Fenomena Hacker Bjorka, Siber Ansor: Benahi Keamanan Siber Negara
Ahad, 18 September 2022 | 10:00 WIB
Ilustrasi. Tindakan peretasan oleh Bjorka terhadap data-data pejabat negara menunjukkan keamanan siber di Indonesia lemah.
Jakarta, NU Online
Kasus kebocoran data kian marak dalam beberapa waktu terakhir, salah satunya yang dilakukan oleh peretas dengan identitas Bjorka. Menanggapi hal ini Sekretaris Badan Siber Ansor, M. Mabrur L. Banuna mengatakan, munculnya peretasan ini menjadi domain negara di mana negara harus membenahi keamanan siber.
Jadi gerakan digitalisasi yang masif dilakukan oleh negara harus diimbangi dengan gerakan keamanan siber. Dari segi mandat Undang-undang, badan sandi siber negara (BSSN) harus melakukan proteksi siber terhadap data pribadi tiap individu.

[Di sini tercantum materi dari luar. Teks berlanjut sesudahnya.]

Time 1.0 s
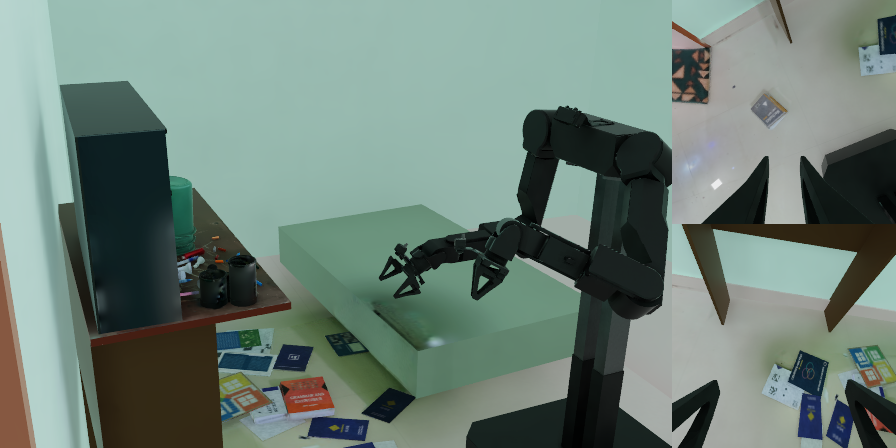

“Karena kita banyak mengirim data ke pihak ke tiga seperti peduli lindungi, online shop, BPJS semua itu harus dipastikan keamanan aplikasinya dan harus bersih dari serangan hacker itu yang bertanggung jawab jelas negara,” kata Mabrur kepada NU Online, Sabtu (18/9/2022).
Fenomena Bjorka, kata dia, juga berhubungan dengan lemahnya sistem sekuriti siber aplikasi dan website yang dikelola pemerintah.
“Kalau dari segi pengetahuan peretasan yang dilakukan para hacker itu tidak terlalu signifikan karena belum memasuki tahap yang paling dalam melakukan peretasan. Ini memang sistem siber di pemerintahan saja baik instansi maupun lembaga yang masih lemah,” tuturnya.
Ia mencontohkan peretasan yang terjadi pada akun twitter TNI Angkatan Darat beberapa waktu lalu menandakan bahwa sistem keamanan siber di Indonesia lemah.
“Beberapa waktu lalu akun twitter TNI AD diretas oleh orang dan belum dikembalikan, sudah 6 hari berada di bawah penguasaan orang lain ini sudah memperlihatkan bagaimana lemahnya sistem keamanan siber kita,” bebernya.
“Saya kira memang BSSN ini harus bertanggung jawab sesuai amanat Undang-undang tentang pembentukan BSSN adalah melindungi sistem keamanan siber di negara kita,” lanjutnya.
Sementara itu untuk menangani kebocoran data menurutnya perlu regulasi khusus terkait dengan Undang-undang keamanan dan pertahanan siber yang melibatkan lintas stakeholder. Jadi bukan hanya leading sector di BSSN tapi juga harus ada pelibatan di badan intelijen negara (BIN), TNI, kepolisian, dan Kominfo.
“Saat ini kan regulasi masih sektoral jadi misalnya di BSSN dan Kominfo punya regulasi sendiri sementara regulasi payung hukum yang lebih besar itu belum ada sehinga dibutuhkan regulasi yang kuat dulu sebagai landasan. Kemudian terkait dengan implementasinya nanti akan dijelaskan secara teknis dengan melibatkan lintas sektor itu,” terang pria asal Makassar ini.
Negara juga diharapkan mampu merangkul para hacker untuk membantu penguatan sistem keamanan siber di lingkungan pemerintah Indonesia dengan melakukan pendekatan persuasif. Pasalnya para hacker ini dinilai memiliki potensi, baik secara jenjang akademis maupun otodidak namun belum tampak dipermukaan.
“Negara tidak boleh memusuhi hacker, mereka harus dirangkul, diberikan pembinaan, komunikasi secara persuasif karena namanya hacker semakin ditantang kadang semakin berulah kita lihat sendiri Bjorka semakin ditantang semakin membocorkan data pribadi pejabat kita. Saya kira negara punya akses untuk itu,” ungkap Mabrur.